Investigative reporters Jason Dearen and Mike Rezendes joined forces to reveal how religious lobbying across the U.S. has protected a loophole that exempts clergy from reporting child abuse to civil authorities if the abuse is revealed in a spiritual setting. The subject had surfaced in Rezendes’ August investigation into the mishandling and coverup of child sex abuse cases by the Mormon church.

The pair began by looking at political efforts to close the loophole in Arizona and Utah, two heavily Mormon states. In each case, powerful Mormon lawmakers and the Catholic Church had successfully quashed the bills.

Clergy combo

In photo at left, MJ and her adoptive mother sit for an interview in Sierra Vista, Ariz., Oct. 27, 2021. State authorities placed MJ in foster care after learning that her father, the late Paul Adams, sexually assaulted her and posted video of the assaults on the internet. Mormon church member Adams repeatedly raped his two daughters and allegedly abused one of his four sons for years after Utah Rep. Merrill Nelson, a church lawyer, advised a Mormon bishop in Arizona not to report the abuse to civil authorities because of Arizona’s clergy privilege law, according to documents revealed in a lawsuit. Nelson is shown at right in special session at the Utah State Capitol, April 18, 2018.

AP Photos / Dario Lopez-Mills (left); Rick Bowmer

Dearen then reached out to AP’s statehouse reporters in all 33 states that have the loophole, finding similar dynamics: The Catholic and Mormon churches, and the Jehovah’s Witnesses successfully defeated more than 130 bills seeking to create or amend child sex abuse reporting laws.
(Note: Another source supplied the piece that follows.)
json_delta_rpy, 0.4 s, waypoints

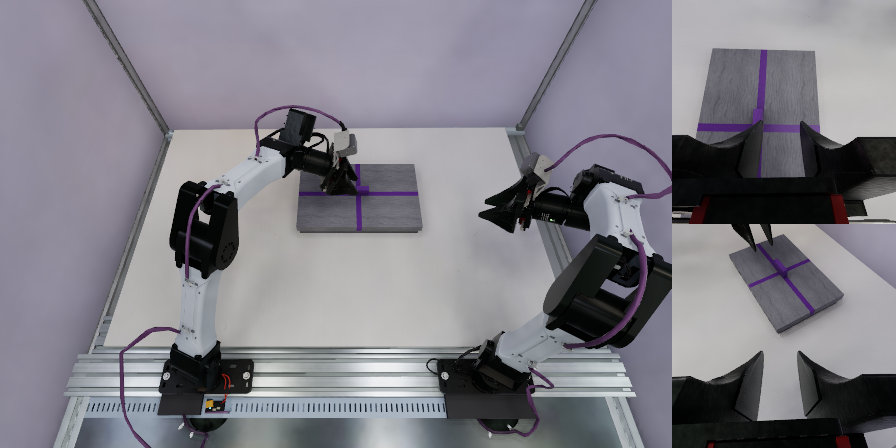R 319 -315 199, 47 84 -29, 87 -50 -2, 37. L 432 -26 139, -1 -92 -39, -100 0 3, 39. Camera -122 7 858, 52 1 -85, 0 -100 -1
In Maryland, a Catholic cardinal who would later be defrocked for sexually abusing children and adult seminarians had led the campaign to preserve the loophole.

The story had an impact before it was even published. After learning of the loophole from AP reporter Wilson Ring, Vermont state Sen. Richard Sears, a Democrat, said he would introduce a bill in the next legislative session to try to close it. “I wasn’t even aware it existed,” Sears told AP.

New legislative efforts are also expected in both Utah and Arizona, where the story played widely online and was tweeted out by major newspapers and political reporters. And despite the story publishing just as Hurricane Ian was bearing down on Florida, readers responded to Rezendes and Dearen with notes of thanks.